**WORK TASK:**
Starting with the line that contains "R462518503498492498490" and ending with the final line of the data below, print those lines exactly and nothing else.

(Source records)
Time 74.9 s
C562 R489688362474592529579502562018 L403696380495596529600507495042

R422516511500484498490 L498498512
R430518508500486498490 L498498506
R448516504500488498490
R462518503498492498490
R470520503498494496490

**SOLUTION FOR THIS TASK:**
R462518503498492498490
R470520503498494496490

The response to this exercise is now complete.